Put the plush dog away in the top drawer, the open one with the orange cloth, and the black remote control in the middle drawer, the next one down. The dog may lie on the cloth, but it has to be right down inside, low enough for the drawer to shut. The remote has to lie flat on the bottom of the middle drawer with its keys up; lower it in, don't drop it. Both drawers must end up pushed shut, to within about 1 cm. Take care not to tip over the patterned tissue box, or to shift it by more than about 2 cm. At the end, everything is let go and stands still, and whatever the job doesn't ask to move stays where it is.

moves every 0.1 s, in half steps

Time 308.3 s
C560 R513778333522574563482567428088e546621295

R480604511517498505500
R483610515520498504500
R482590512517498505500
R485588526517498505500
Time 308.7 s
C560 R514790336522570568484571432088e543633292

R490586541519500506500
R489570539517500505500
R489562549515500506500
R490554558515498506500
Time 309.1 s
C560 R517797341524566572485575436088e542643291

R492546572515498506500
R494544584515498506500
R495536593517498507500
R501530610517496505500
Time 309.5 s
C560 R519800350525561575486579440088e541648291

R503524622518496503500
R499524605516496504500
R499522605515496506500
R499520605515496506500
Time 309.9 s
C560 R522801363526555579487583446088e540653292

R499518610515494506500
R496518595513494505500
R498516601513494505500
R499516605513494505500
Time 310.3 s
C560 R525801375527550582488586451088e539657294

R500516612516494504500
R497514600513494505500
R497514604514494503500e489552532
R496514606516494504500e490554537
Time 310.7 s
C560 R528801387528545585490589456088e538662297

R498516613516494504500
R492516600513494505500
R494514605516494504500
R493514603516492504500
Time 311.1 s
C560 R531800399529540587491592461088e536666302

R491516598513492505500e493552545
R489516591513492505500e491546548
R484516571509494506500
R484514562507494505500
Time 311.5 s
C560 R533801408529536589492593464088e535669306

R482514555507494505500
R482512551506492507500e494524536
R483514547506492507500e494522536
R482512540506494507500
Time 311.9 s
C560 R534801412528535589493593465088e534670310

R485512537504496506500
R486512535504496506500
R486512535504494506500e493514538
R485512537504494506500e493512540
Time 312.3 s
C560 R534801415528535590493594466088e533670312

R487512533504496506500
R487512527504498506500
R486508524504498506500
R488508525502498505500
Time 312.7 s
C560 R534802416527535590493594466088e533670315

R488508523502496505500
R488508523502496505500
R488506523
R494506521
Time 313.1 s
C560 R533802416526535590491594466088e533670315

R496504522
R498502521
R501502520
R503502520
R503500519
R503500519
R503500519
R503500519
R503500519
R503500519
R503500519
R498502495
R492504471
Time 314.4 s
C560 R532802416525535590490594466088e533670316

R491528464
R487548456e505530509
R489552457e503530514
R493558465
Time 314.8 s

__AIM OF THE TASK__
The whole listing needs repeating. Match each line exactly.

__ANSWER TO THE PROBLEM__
Put the plush dog away in the top drawer, the open one with the orange cloth, and the black remote control in the middle drawer, the next one down. The dog may lie on the cloth, but it has to be right down inside, low enough for the drawer to shut. The remote has to lie flat on the bottom of the middle drawer with its keys up; lower it in, don't drop it. Both drawers must end up pushed shut, to within about 1 cm. Take care not to tip over the patterned tissue box, or to shift it by more than about 2 cm. At the end, everything is let go and stands still, and whatever the job doesn't ask to move stays where it is.

moves every 0.1 s, in half steps

Time 308.3 s
C560 R513778333522574563482567428088e546621295

R480604511517498505500
R483610515520498504500
R482590512517498505500
R485588526517498505500
Time 308.7 s
C560 R514790336522570568484571432088e543633292

R490586541519500506500
R489570539517500505500
R489562549515500506500
R490554558515498506500
Time 309.1 s
C560 R517797341524566572485575436088e542643291

R492546572515498506500
R494544584515498506500
R495536593517498507500
R501530610517496505500
Time 309.5 s
C560 R519800350525561575486579440088e541648291

R503524622518496503500
R499524605516496504500
R499522605515496506500
R499520605515496506500
Time 309.9 s
C560 R522801363526555579487583446088e540653292

R499518610515494506500
R496518595513494505500
R498516601513494505500
R499516605513494505500
Time 310.3 s
C560 R525801375527550582488586451088e539657294

R500516612516494504500
R497514600513494505500
R497514604514494503500e489552532
R496514606516494504500e490554537
Time 310.7 s
C560 R528801387528545585490589456088e538662297

R498516613516494504500
R492516600513494505500
R494514605516494504500
R493514603516492504500
Time 311.1 s
C560 R531800399529540587491592461088e536666302

R491516598513492505500e493552545
R489516591513492505500e491546548
R484516571509494506500
R484514562507494505500
Time 311.5 s
C560 R533801408529536589492593464088e535669306

R482514555507494505500
R482512551506492507500e494524536
R483514547506492507500e494522536
R482512540506494507500
Time 311.9 s
C560 R534801412528535589493593465088e534670310

R485512537504496506500
R486512535504496506500
R486512535504494506500e493514538
R485512537504494506500e493512540
Time 312.3 s
C560 R534801415528535590493594466088e533670312

R487512533504496506500
R487512527504498506500
R486508524504498506500
R488508525502498505500
Time 312.7 s
C560 R534802416527535590493594466088e533670315

R488508523502496505500
R488508523502496505500
R488506523
R494506521
Time 313.1 s
C560 R533802416526535590491594466088e533670315

R496504522
R498502521
R501502520
R503502520
R503500519
R503500519
R503500519
R503500519
R503500519
R503500519
R503500519
R498502495
R492504471
Time 314.4 s
C560 R532802416525535590490594466088e533670316

R491528464
R487548456e505530509
R489552457e503530514
R493558465
Time 314.8 s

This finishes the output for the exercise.